Para as organizações humanitárias, a detenção do Sea-Watch 4 faz parte de uma série de medidas antimigratórias que impedem MSF e Sea-Watch de realizar atividades de salvamento, de acordo com a legislação internacional e nacional. Sea-Watch 4 foi o quinto navio de uma lista de embarcações de busca e salvamento de uma organização não-governamental a ser detido em portos italianos nos últimos meses. Em 10 de outubro, o navio da ONG Alan Kurdi foi detido pela segunda vez em seis meses na Sicília. Em 22 de outubro, o navio de resgate Louis Michel, financiado pelo artista Banksy, anunciou que também não podia deixar o porto porque seu registro estava sendo contestado.

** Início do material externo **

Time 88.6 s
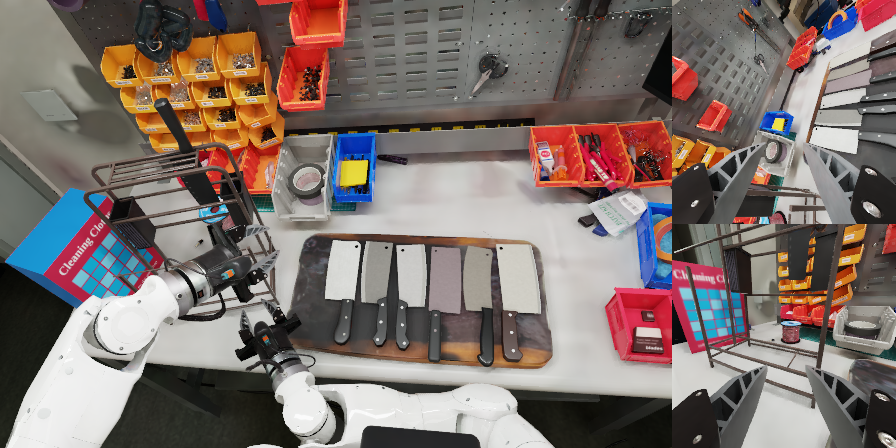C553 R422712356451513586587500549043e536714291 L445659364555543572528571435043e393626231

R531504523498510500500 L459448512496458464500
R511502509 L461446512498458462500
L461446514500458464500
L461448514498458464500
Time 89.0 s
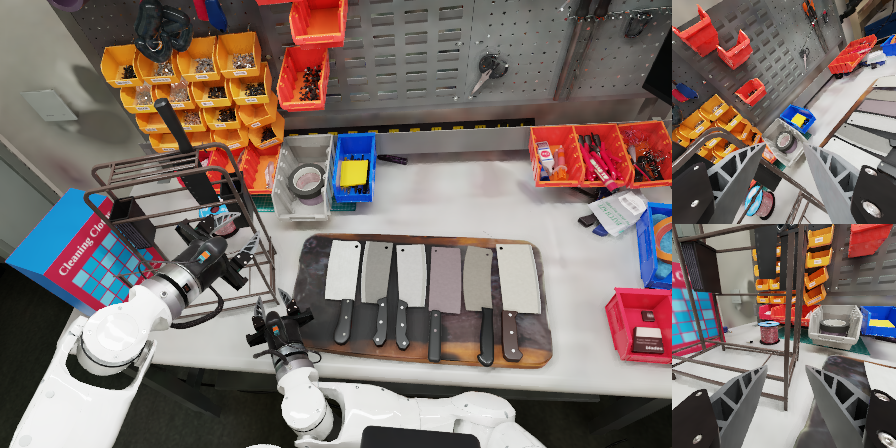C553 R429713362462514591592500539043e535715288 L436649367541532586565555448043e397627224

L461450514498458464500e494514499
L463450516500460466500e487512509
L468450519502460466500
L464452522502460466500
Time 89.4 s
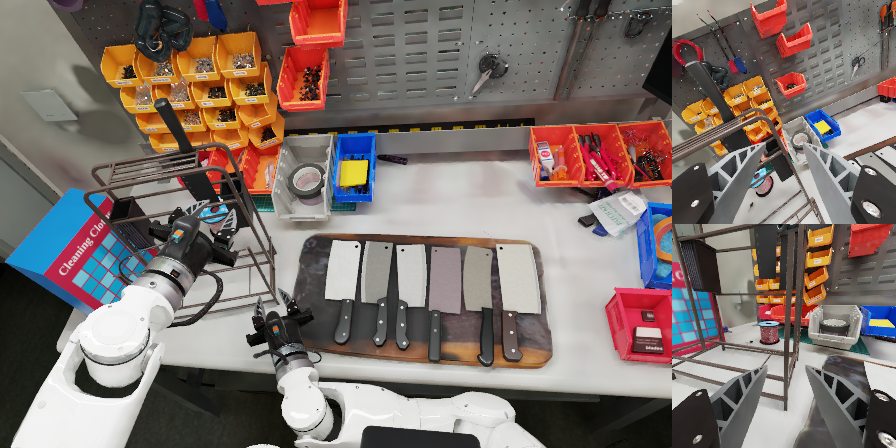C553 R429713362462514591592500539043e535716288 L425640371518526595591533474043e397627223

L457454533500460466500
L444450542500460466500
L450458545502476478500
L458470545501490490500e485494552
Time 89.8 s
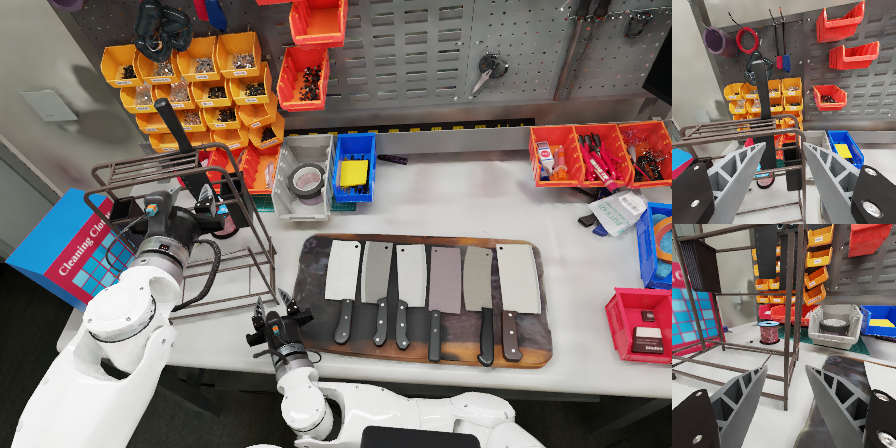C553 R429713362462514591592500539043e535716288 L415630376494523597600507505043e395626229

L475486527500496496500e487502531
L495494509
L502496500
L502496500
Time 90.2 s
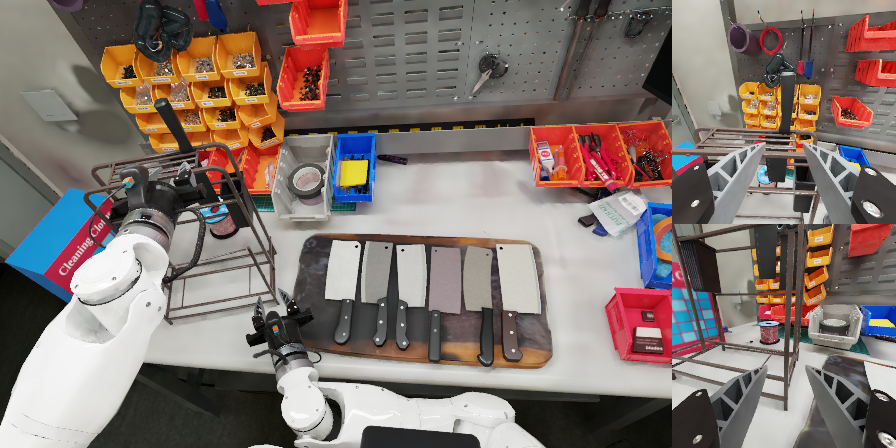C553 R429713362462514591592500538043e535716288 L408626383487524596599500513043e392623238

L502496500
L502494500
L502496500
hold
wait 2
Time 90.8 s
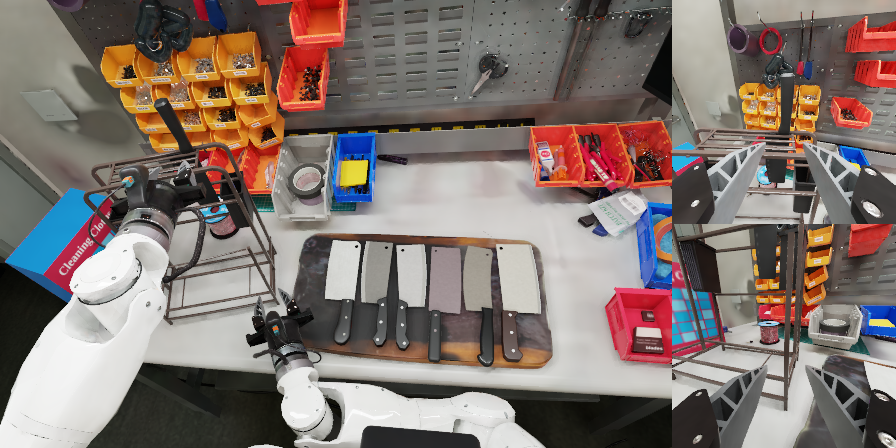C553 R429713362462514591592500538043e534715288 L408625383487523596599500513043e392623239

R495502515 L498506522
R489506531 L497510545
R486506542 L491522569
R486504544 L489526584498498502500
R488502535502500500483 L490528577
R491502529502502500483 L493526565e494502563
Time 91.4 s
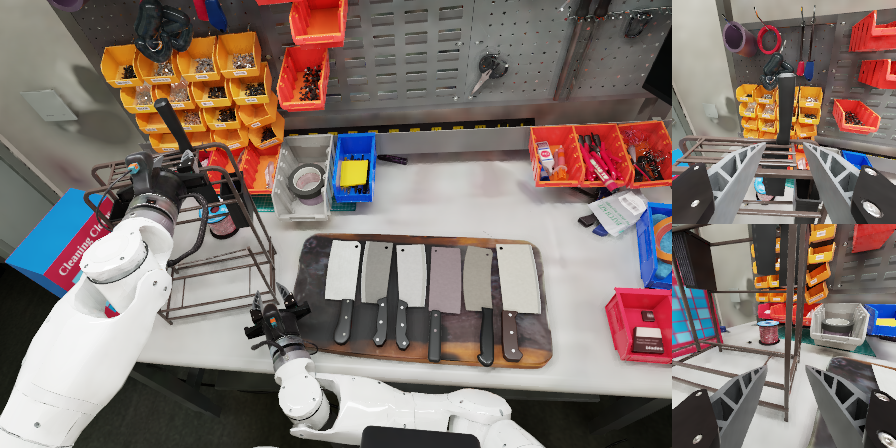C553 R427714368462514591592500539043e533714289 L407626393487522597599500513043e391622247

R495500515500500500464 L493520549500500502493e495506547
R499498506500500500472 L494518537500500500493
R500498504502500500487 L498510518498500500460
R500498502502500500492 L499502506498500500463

Os governos da União Europeia (UE) retiraram a capacidade de busca e resgate da fronteira marítima mais mortal do mundo. Organizações internacionais e humanitárias contestam que os Estados adotam medidas antimigratórias ao mesmo tempo em que prometem abordagem mais humana para a migração no recente pacto que assinaram sobre a pauta. MSF e Sea Watch argumentam que os governos da EU deveriam se empenhar em operações de busca e salvamento no Mediterrâneo, mas que, diante da negativa, deveriam ao menos deixar que ONGs realizem esse trabalho de salvamento.
MSF e Sea-Watch salientam que acontecimentos recentes no Mediterrâneo central expuseram as consequências mortais da decisão dos Estados europeus de desconsiderar “um dever legal e moral de salvar vidas, ao mesmo tempo em que optaram por impor medidas burocráticas e administrativas abusivas sobre ativos que salvam vidas”. Desde a detenção de Sea-Watch 4, pelo menos 80 pessoas morreram em naufrágios na costa da Líbia e da Itália. Em um deles, um barco com 12 pessoas navegou no Mediterrâneo central por 10 dias. Cinco pessoas que estavam a bordo estão desaparecidas. As notícias, no entanto, não encontram ressonância entre governos europeus e autoridades marítimas. Apenas quatro dias depois de sinalizado o desaparecimento, uma operação de buscas foi realizada na região.
Enquanto isso, o bloco europeu continua a financiar e treinar a Guarda Costeira da Líbia para interceptar barcos que saem do país com destino a outros banhados pelo Mediterrâneo. Publicamente, no entanto, o bloco chegou a reconhecer que a Líbia não é um lugar seguro para as pessoas regressarem e ficarem detidas. Em 8 de outubro, dois navios pertencentes à Guarda Costeira da Líbia voltaram ao país africano após serem submetidos a reparos pagos pela Itália e pela UE. Esses navios serão usados para capturar pessoas no mar e mantê-las nos territórios de onde estão tentando fugir.
Ao longo de 2020, ao menos 506 pessoas perderam a vida no Mediterrâneo central e quase nove mil foram devolvidas à força à Líbia.